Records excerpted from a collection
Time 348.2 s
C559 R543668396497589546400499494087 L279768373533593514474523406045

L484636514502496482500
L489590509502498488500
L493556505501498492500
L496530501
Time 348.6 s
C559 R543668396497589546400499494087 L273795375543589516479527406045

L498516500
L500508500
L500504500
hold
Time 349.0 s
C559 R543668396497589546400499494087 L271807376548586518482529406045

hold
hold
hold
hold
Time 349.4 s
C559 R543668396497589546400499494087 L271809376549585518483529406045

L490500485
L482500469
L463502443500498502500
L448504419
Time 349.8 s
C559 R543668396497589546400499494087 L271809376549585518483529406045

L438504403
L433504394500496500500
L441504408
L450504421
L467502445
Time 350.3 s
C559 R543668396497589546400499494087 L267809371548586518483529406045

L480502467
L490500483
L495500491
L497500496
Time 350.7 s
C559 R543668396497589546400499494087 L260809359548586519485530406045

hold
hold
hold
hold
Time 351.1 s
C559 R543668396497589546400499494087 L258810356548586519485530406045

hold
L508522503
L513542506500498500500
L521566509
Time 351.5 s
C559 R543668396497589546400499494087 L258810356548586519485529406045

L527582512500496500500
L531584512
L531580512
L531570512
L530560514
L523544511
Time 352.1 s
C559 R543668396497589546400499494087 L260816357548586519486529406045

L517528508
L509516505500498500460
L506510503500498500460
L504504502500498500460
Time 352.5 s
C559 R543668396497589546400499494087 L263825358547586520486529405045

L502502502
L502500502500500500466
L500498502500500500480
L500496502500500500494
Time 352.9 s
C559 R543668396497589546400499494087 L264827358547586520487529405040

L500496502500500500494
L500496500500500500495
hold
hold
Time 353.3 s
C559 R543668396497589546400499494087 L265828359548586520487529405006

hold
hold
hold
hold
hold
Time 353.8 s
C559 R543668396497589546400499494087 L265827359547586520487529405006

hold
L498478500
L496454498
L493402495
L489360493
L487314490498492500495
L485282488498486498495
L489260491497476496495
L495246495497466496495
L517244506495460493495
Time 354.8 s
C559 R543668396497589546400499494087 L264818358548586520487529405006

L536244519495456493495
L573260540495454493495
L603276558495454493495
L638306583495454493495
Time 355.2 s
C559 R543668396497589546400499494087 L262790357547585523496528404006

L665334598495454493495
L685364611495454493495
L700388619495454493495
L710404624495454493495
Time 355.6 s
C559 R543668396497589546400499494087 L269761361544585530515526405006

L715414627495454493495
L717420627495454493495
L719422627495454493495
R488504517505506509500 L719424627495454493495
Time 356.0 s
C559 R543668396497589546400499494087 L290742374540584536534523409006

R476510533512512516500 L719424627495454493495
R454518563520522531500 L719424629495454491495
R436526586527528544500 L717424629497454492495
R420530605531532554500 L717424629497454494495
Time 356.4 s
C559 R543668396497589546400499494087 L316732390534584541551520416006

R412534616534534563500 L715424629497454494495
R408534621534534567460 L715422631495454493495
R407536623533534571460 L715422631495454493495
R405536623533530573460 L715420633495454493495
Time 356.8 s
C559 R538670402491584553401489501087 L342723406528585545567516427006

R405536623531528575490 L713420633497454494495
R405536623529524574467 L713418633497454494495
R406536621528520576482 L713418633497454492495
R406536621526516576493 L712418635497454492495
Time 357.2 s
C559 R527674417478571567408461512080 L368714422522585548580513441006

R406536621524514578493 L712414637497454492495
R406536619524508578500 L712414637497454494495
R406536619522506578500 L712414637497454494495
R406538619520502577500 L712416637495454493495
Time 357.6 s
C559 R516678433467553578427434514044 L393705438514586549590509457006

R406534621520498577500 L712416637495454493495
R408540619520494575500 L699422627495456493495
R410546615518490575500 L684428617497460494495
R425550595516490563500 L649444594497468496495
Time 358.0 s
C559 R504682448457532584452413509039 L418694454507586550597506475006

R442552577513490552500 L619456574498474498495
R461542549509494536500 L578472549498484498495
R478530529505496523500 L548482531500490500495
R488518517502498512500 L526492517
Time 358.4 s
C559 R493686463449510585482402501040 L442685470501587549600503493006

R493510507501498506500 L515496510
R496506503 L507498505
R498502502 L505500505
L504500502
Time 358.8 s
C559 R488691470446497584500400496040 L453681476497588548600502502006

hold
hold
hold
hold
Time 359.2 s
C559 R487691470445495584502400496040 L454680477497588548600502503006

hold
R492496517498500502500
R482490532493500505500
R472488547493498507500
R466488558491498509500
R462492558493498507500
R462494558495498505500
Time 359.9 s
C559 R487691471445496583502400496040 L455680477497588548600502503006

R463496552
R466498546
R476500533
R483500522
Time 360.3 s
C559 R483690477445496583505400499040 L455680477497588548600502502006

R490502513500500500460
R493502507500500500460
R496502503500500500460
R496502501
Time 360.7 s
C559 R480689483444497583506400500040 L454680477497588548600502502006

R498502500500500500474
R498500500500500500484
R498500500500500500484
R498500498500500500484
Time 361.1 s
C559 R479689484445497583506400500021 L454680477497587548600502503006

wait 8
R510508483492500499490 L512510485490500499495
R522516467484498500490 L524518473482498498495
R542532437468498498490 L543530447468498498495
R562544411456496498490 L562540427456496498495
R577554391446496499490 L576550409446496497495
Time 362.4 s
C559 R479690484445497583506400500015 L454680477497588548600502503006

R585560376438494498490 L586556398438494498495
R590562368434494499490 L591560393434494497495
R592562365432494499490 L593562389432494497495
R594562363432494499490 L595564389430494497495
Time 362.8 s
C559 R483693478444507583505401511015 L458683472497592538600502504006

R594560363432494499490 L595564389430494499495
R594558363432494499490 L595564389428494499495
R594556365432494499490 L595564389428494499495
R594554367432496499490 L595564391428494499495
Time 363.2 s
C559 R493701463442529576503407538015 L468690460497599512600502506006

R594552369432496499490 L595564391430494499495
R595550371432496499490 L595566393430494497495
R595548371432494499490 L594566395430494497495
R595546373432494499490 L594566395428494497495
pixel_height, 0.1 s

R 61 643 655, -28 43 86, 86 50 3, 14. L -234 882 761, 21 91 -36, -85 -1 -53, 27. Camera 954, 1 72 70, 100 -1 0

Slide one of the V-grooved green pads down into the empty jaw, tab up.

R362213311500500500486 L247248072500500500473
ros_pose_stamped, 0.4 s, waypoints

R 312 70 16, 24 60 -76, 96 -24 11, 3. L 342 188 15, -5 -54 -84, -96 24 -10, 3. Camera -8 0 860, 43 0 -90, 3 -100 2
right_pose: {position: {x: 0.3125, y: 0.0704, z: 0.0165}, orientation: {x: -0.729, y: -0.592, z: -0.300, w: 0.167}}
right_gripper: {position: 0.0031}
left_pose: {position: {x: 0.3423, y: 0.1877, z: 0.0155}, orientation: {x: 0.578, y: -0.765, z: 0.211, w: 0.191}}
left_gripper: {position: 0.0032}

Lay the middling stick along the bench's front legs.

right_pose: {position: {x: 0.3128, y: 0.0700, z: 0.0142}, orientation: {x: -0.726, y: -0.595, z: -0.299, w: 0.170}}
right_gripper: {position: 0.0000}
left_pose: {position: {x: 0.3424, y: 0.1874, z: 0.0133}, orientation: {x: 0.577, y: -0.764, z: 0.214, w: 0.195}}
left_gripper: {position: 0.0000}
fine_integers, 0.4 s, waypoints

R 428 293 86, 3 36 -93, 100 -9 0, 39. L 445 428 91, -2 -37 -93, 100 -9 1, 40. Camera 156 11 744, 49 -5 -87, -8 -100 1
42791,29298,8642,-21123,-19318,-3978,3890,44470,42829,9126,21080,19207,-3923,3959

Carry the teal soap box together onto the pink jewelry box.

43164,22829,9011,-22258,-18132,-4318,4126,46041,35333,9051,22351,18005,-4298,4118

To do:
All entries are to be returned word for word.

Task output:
Time 348.2 s
C559 R543668396497589546400499494087 L279768373533593514474523406045

L484636514502496482500
L489590509502498488500
L493556505501498492500
L496530501
Time 348.6 s
C559 R543668396497589546400499494087 L273795375543589516479527406045

L498516500
L500508500
L500504500
hold
Time 349.0 s
C559 R543668396497589546400499494087 L271807376548586518482529406045

hold
hold
hold
hold
Time 349.4 s
C559 R543668396497589546400499494087 L271809376549585518483529406045

L490500485
L482500469
L463502443500498502500
L448504419
Time 349.8 s
C559 R543668396497589546400499494087 L271809376549585518483529406045

L438504403
L433504394500496500500
L441504408
L450504421
L467502445
Time 350.3 s
C559 R543668396497589546400499494087 L267809371548586518483529406045

L480502467
L490500483
L495500491
L497500496
Time 350.7 s
C559 R543668396497589546400499494087 L260809359548586519485530406045

hold
hold
hold
hold
Time 351.1 s
C559 R543668396497589546400499494087 L258810356548586519485530406045

hold
L508522503
L513542506500498500500
L521566509
Time 351.5 s
C559 R543668396497589546400499494087 L258810356548586519485529406045

L527582512500496500500
L531584512
L531580512
L531570512
L530560514
L523544511
Time 352.1 s
C559 R543668396497589546400499494087 L260816357548586519486529406045

L517528508
L509516505500498500460
L506510503500498500460
L504504502500498500460
Time 352.5 s
C559 R543668396497589546400499494087 L263825358547586520486529405045

L502502502
L502500502500500500466
L500498502500500500480
L500496502500500500494
Time 352.9 s
C559 R543668396497589546400499494087 L264827358547586520487529405040

L500496502500500500494
L500496500500500500495
hold
hold
Time 353.3 s
C559 R543668396497589546400499494087 L265828359548586520487529405006

hold
hold
hold
hold
hold
Time 353.8 s
C559 R543668396497589546400499494087 L265827359547586520487529405006

hold
L498478500
L496454498
L493402495
L489360493
L487314490498492500495
L485282488498486498495
L489260491497476496495
L495246495497466496495
L517244506495460493495
Time 354.8 s
C559 R543668396497589546400499494087 L264818358548586520487529405006

L536244519495456493495
L573260540495454493495
L603276558495454493495
L638306583495454493495
Time 355.2 s
C559 R543668396497589546400499494087 L262790357547585523496528404006

L665334598495454493495
L685364611495454493495
L700388619495454493495
L710404624495454493495
Time 355.6 s
C559 R543668396497589546400499494087 L269761361544585530515526405006

L715414627495454493495
L717420627495454493495
L719422627495454493495
R488504517505506509500 L719424627495454493495
Time 356.0 s
C559 R543668396497589546400499494087 L290742374540584536534523409006

R476510533512512516500 L719424627495454493495
R454518563520522531500 L719424629495454491495
R436526586527528544500 L717424629497454492495
R420530605531532554500 L717424629497454494495
Time 356.4 s
C559 R543668396497589546400499494087 L316732390534584541551520416006

R412534616534534563500 L715424629497454494495
R408534621534534567460 L715422631495454493495
R407536623533534571460 L715422631495454493495
R405536623533530573460 L715420633495454493495
Time 356.8 s
C559 R538670402491584553401489501087 L342723406528585545567516427006

R405536623531528575490 L713420633497454494495
R405536623529524574467 L713418633497454494495
R406536621528520576482 L713418633497454492495
R406536621526516576493 L712418635497454492495
Time 357.2 s
C559 R527674417478571567408461512080 L368714422522585548580513441006

R406536621524514578493 L712414637497454492495
R406536619524508578500 L712414637497454494495
R406536619522506578500 L712414637497454494495
R406538619520502577500 L712416637495454493495
Time 357.6 s
C559 R516678433467553578427434514044 L393705438514586549590509457006

R406534621520498577500 L712416637495454493495
R408540619520494575500 L699422627495456493495
R410546615518490575500 L684428617497460494495
R425550595516490563500 L649444594497468496495
Time 358.0 s
C559 R504682448457532584452413509039 L418694454507586550597506475006

R442552577513490552500 L619456574498474498495
R461542549509494536500 L578472549498484498495
R478530529505496523500 L548482531500490500495
R488518517502498512500 L526492517
Time 358.4 s
C559 R493686463449510585482402501040 L442685470501587549600503493006

R493510507501498506500 L515496510
R496506503 L507498505
R498502502 L505500505
L504500502
Time 358.8 s
C559 R488691470446497584500400496040 L453681476497588548600502502006

hold
hold
hold
hold
Time 359.2 s
C559 R487691470445495584502400496040 L454680477497588548600502503006

hold
R492496517498500502500
R482490532493500505500
R472488547493498507500
R466488558491498509500
R462492558493498507500
R462494558495498505500
Time 359.9 s
C559 R487691471445496583502400496040 L455680477497588548600502503006

R463496552
R466498546
R476500533
R483500522
Time 360.3 s
C559 R483690477445496583505400499040 L455680477497588548600502502006

R490502513500500500460
R493502507500500500460
R496502503500500500460
R496502501
Time 360.7 s
C559 R480689483444497583506400500040 L454680477497588548600502502006

R498502500500500500474
R498500500500500500484
R498500500500500500484
R498500498500500500484
Time 361.1 s
C559 R479689484445497583506400500021 L454680477497587548600502503006

wait 8
R510508483492500499490 L512510485490500499495
R522516467484498500490 L524518473482498498495
R542532437468498498490 L543530447468498498495
R562544411456496498490 L562540427456496498495
R577554391446496499490 L576550409446496497495
Time 362.4 s
C559 R479690484445497583506400500015 L454680477497588548600502503006

R585560376438494498490 L586556398438494498495
R590562368434494499490 L591560393434494497495
R592562365432494499490 L593562389432494497495
R594562363432494499490 L595564389430494497495
Time 362.8 s
C559 R483693478444507583505401511015 L458683472497592538600502504006

R594560363432494499490 L595564389430494499495
R594558363432494499490 L595564389428494499495
R594556365432494499490 L595564389428494499495
R594554367432496499490 L595564391428494499495
Time 363.2 s
C559 R493701463442529576503407538015 L468690460497599512600502506006

R594552369432496499490 L595564391430494499495
R595550371432496499490 L595566393430494497495
R595548371432494499490 L594566395430494497495
R595546373432494499490 L594566395428494497495
pixel_height, 0.1 s

R 61 643 655, -28 43 86, 86 50 3, 14. L -234 882 761, 21 91 -36, -85 -1 -53, 27. Camera 954, 1 72 70, 100 -1 0

Slide one of the V-grooved green pads down into the empty jaw, tab up.

R362213311500500500486 L247248072500500500473
ros_pose_stamped, 0.4 s, waypoints

R 312 70 16, 24 60 -76, 96 -24 11, 3. L 342 188 15, -5 -54 -84, -96 24 -10, 3. Camera -8 0 860, 43 0 -90, 3 -100 2
right_pose: {position: {x: 0.3125, y: 0.0704, z: 0.0165}, orientation: {x: -0.729, y: -0.592, z: -0.300, w: 0.167}}
right_gripper: {position: 0.0031}
left_pose: {position: {x: 0.3423, y: 0.1877, z: 0.0155}, orientation: {x: 0.578, y: -0.765, z: 0.211, w: 0.191}}
left_gripper: {position: 0.0032}

Lay the middling stick along the bench's front legs.

right_pose: {position: {x: 0.3128, y: 0.0700, z: 0.0142}, orientation: {x: -0.726, y: -0.595, z: -0.299, w: 0.170}}
right_gripper: {position: 0.0000}
left_pose: {position: {x: 0.3424, y: 0.1874, z: 0.0133}, orientation: {x: 0.577, y: -0.764, z: 0.214, w: 0.195}}
left_gripper: {position: 0.0000}
fine_integers, 0.4 s, waypoints

R 428 293 86, 3 36 -93, 100 -9 0, 39. L 445 428 91, -2 -37 -93, 100 -9 1, 40. Camera 156 11 744, 49 -5 -87, -8 -100 1
42791,29298,8642,-21123,-19318,-3978,3890,44470,42829,9126,21080,19207,-3923,3959

Carry the teal soap box together onto the pink jewelry box.

43164,22829,9011,-22258,-18132,-4318,4126,46041,35333,9051,22351,18005,-4298,4118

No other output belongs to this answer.